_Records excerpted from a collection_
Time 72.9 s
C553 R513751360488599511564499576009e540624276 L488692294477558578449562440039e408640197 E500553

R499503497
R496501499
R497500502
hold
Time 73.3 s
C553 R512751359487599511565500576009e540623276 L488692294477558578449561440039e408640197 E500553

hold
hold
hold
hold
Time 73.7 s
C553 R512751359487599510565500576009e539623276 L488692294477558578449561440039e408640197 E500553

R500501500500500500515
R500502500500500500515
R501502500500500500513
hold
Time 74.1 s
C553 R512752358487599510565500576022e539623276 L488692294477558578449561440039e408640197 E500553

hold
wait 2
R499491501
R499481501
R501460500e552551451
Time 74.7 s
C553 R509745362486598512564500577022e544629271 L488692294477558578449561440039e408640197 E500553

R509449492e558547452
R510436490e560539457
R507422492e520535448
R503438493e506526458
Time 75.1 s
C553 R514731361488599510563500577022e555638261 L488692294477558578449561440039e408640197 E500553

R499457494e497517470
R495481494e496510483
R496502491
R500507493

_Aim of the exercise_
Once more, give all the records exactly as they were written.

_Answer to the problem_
Time 72.9 s
C553 R513751360488599511564499576009e540624276 L488692294477558578449562440039e408640197 E500553

R499503497
R496501499
R497500502
hold
Time 73.3 s
C553 R512751359487599511565500576009e540623276 L488692294477558578449561440039e408640197 E500553

hold
hold
hold
hold
Time 73.7 s
C553 R512751359487599510565500576009e539623276 L488692294477558578449561440039e408640197 E500553

R500501500500500500515
R500502500500500500515
R501502500500500500513
hold
Time 74.1 s
C553 R512752358487599510565500576022e539623276 L488692294477558578449561440039e408640197 E500553

hold
wait 2
R499491501
R499481501
R501460500e552551451
Time 74.7 s
C553 R509745362486598512564500577022e544629271 L488692294477558578449561440039e408640197 E500553

R509449492e558547452
R510436490e560539457
R507422492e520535448
R503438493e506526458
Time 75.1 s
C553 R514731361488599510563500577022e555638261 L488692294477558578449561440039e408640197 E500553

R499457494e497517470
R495481494e496510483
R496502491
R500507493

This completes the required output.